1. Только при наличии развода мужей может иметь место настоящая брачная неустойчивость; только он один окончательно разрушает супружеские узы, тогда как раздельное жительство только отчасти ограничивает брак, не давая супругам окончательной свободы. Если эта специальная форма аномии действительно усиливает наклонность к самоубийству, разведенные должны обладать ею в гораздо более сильной степени, чем супруги, жительствующие раздельно. Это именно и вытекает из единственного документа, который мы по этому поводу имеем. Согласно вычислениям, сделанным Legoyt, в Саксонии в течение периода от 1847–1856 гг. на 1 млн разведенных приходилось 1400 самоубийств, а на 1 млн раздельно жительствующих только 176. Это последнее число меньше даже того, которое выпадает на долю женатых (318).
2. Если столь сильная степень наклонности к самоубийству, наблюдаемая у холостяков, в известной своей части зависит от половой аномии, то именно в тот момент, когда половое чувство находится в состоянии наивысшего возбуждения, она должна ощущаться всего сильнее. В самом деле, от 20 до 45 лет процент самоубийств холостяков гораздо быстрее возрастает, чем впоследствии; в течение этого периода он учетверяется, тогда как начиная с 45 лет вплоть до предельного 85-летнего возраста он только удваивается. Что же касается женщин, то среди них этого ускоренного темпа не наблюдается; в возрасте от 20 до 45 лет число самоубийств среди девушек даже не удваивается, а со 106 поднимается всего до 171. Таким образом, период половой жизни не влечет за собой роста женских самоубийств. Это обстоятельство только подтверждает вышесказанное нами относительно того, что женщина мало подвержена этой форме аномии.
3. Наконец, множество фактов, установленных в главе III этой книги, находят себе объяснение в только что предложенной теории и этим самым могут служить для нее проверкой.

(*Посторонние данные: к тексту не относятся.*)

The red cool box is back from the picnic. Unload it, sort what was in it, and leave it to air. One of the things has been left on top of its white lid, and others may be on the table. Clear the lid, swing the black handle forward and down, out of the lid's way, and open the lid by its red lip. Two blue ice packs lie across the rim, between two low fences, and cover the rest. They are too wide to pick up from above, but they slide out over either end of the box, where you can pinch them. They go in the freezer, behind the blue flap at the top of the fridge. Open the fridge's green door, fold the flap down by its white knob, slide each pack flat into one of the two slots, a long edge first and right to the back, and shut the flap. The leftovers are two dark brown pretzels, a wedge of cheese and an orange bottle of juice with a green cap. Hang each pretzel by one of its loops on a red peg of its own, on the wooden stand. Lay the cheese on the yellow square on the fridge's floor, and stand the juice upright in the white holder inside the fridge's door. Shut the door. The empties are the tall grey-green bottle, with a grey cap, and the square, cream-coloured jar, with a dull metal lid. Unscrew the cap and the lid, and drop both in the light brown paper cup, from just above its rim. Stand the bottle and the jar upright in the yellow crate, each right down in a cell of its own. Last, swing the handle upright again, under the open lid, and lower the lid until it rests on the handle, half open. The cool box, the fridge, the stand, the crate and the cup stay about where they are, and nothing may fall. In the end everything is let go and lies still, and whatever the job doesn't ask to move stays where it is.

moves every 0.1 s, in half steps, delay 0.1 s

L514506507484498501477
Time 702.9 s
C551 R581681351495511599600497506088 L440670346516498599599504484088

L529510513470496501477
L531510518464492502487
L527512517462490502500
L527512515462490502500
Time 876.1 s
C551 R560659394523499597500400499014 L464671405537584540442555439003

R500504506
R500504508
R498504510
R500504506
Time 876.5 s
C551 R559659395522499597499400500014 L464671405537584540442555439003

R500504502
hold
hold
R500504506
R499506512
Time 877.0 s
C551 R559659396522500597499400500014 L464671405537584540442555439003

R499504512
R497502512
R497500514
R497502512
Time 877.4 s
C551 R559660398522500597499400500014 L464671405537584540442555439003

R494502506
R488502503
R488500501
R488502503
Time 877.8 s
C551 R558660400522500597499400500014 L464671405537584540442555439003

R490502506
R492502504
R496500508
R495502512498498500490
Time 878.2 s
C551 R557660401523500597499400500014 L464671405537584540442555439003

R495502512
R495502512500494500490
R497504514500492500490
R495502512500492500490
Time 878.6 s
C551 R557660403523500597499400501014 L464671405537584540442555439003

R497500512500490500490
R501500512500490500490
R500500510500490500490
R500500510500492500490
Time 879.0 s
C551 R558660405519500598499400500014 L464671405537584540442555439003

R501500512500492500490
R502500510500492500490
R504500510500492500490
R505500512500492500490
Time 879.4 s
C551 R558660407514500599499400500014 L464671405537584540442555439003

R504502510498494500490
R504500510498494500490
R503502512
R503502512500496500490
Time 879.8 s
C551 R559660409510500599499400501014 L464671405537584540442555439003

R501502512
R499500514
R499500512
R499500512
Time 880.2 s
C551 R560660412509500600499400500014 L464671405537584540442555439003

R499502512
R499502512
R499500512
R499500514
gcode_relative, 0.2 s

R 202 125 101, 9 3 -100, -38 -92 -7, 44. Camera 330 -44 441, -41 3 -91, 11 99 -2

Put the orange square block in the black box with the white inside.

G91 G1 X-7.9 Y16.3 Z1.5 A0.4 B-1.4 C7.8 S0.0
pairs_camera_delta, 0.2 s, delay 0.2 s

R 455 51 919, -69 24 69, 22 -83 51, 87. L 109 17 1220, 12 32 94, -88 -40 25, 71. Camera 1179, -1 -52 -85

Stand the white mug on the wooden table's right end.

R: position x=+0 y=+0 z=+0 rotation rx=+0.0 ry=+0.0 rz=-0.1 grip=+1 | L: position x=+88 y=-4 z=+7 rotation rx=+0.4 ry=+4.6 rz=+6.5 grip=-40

Мы видели там, что брак во Франции независимо от семейных условий давал человеку коэффициент предохранения, равный 1,5; теперь мы знаем, чему этот коэффициент соответствует. Он представляет собою те преимущества, которые извлекает для себя человек из регулирующего влияния, оказываемого на него браком, из его умеряющего воздействия на страсти и вытекающего отсюда благополучия. Но и в то же самое время мы констатировали, что в этой же стране условия жизни замужней женщины ухудшились постольку, поскольку присутствие детей не исправило дурных для нее последствий брака. Мы только что указали причину этого явления. Это объясняется не тем, что мужчина по природе своей зол и эгоистичен и играет роль мучителя, заставляющего страдать подругу жизни, а только тем обстоятельством, что во Франции, где до настоящего времени брак не был ослаблен разводом, он ставил для женщины нерушимые правила жизни, ярмо, которое было для нее слишком тяжело переносимо и совершенно не давало никаких выгод. Вообще, вот та причина, которой обязан своим существованием этот антагонизм полов, не позволяющий мужчине и женщине в одинаковой степени пользоваться преимуществами брака: у них совершенно различные интересы, – одному необходимо стеснение, другой свобода.